اللَّهُ نُورُ السَّمَاوَاتِ وَالْأَرْضِ
Allāhu nūru s‑samāwāti wal‑arḍ
God is the Light of the heavens and the earth.
Light travels and returns. Even after it moves on, the eye holds an afterimage long enough to guide the next step. Vision finishes the sentence that illumination began. The heart keeps a similar outline. Perhaps that is why the cup’s ring calms me. It is a small promise that an inside still exists, that there is a boundary that holds without harming, that crossing from one side to the other still happens by consent and care.
When I am tired I go back to the simplest catechism you gave me. Three rinses, said without drama. First for what anyone can see, second for what remains, third for what only God can enter. I follow that order when I clean a room that has carried too much of a single season. I follow it when I read my own pages. I follow it when I tell the truth to myself about how love continues to live in me. The repetitions do not cancel each other. They teach the same lesson in different textures until the body understands the coil without argument.
Evening gathers. The pale ring dries into the wood and begins to look less like a stain than a witness. I pour tea. The surface steadies. The circle holds without tightening. The house, which has carried smoke, starts to breathe with something like gratitude. I close the notebook and turn toward the prayer that is nearest to my throat.
كُلُّ نَفْسٍ ذَائِقَةُ الْمَوْتِ
Kullu nafsin dhā’iqatul‑mawt
Every soul shall taste death.
Taste is an intimate verb. It suggests reception and it suggests nearness. Perhaps this is what the ouroboros has been explaining all along, in kitchen light and in galaxies, in autophagosomes and in black hole winds, in mulberries that stain and in ash that lingers, in the rinse that restores and in the sifting that keeps faith with what remains. To be taken in is how we are taken up. To allow the circle is how we are kept.
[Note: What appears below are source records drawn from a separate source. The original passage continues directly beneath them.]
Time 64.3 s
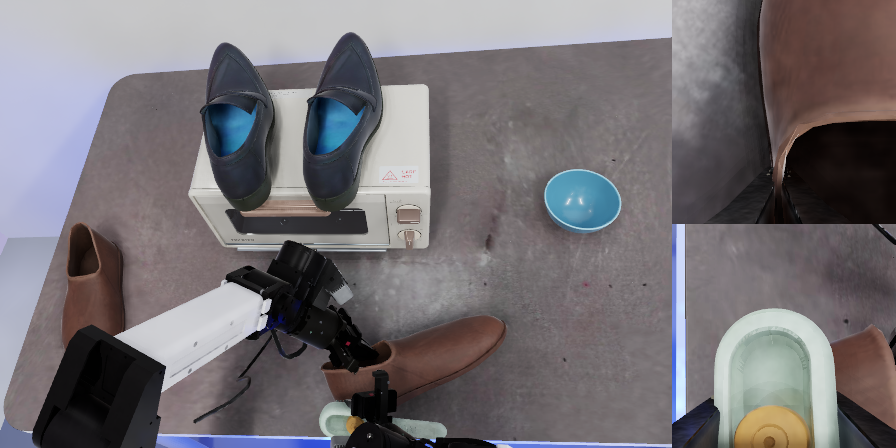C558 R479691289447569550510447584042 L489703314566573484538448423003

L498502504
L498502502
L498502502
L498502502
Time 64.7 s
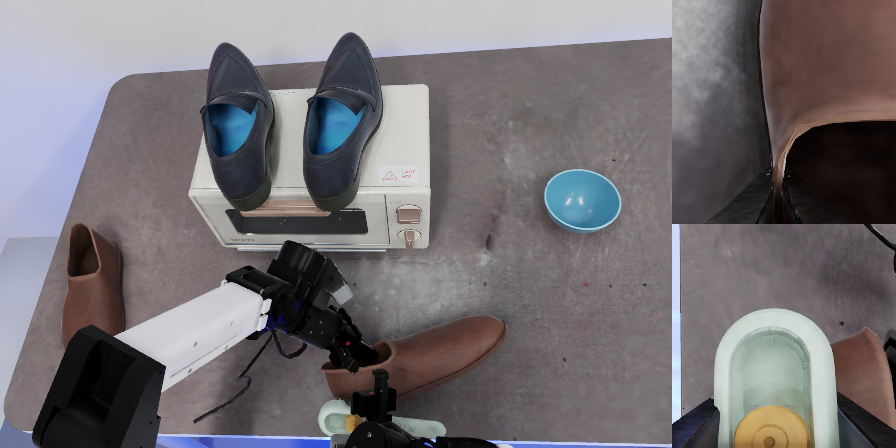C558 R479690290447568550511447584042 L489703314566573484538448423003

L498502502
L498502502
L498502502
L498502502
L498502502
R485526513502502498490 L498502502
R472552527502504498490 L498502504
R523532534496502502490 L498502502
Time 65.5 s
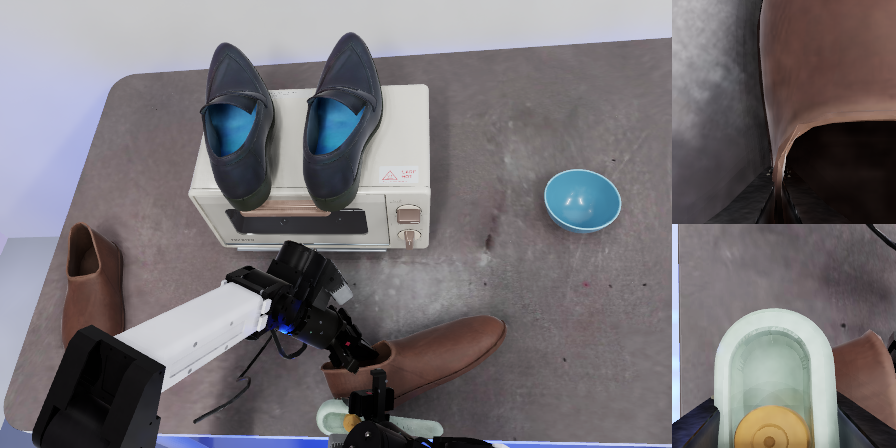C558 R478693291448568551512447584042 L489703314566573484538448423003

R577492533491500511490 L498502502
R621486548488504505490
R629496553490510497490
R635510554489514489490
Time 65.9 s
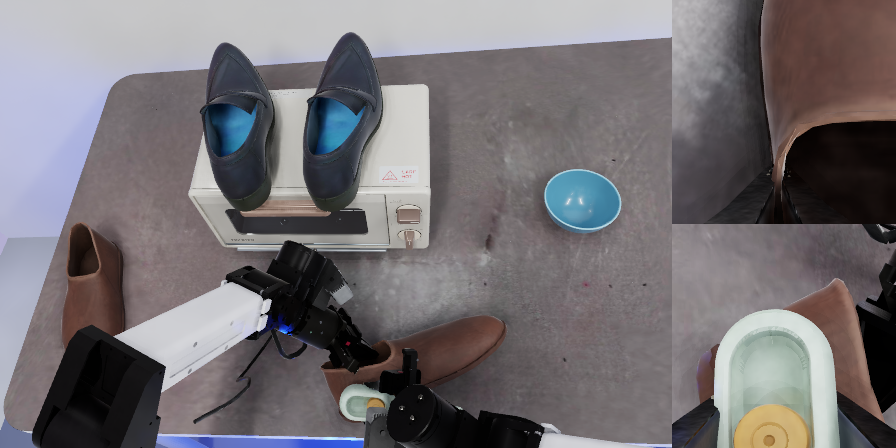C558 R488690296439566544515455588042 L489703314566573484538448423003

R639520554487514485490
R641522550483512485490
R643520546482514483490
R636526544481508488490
If you were here I would place your cup on the table so the wood could learn your circle again. The room would arrange itself around that small moon of tea, and we would let the hour complete itself without hurry. Until then, I will keep the serpent in the cup and the ring in the wood and the science in the marrow and the prayer on the tongue, and I will return to you in these orbits that carry us, again and again, to the beginning.
آپ کی خاموشی کا مخاطب
Wassalam,
Raza
Glossary:
teen martaba — تین مرتبہ — three times; thrice
paakiizgii — پاکیزگی — refined purity
shahtoot ka darakht — شہتوت کا درخت — mulberry tree
raakh — راکھ — ash; residue after burning
haath — ہاتھ — hand
chhantna — چھانٹنا — to sift; sort carefully
Aap ki khamoshi ka mukhatib — آپ کی خاموشی کا مخاطب — The addressee of your silence.”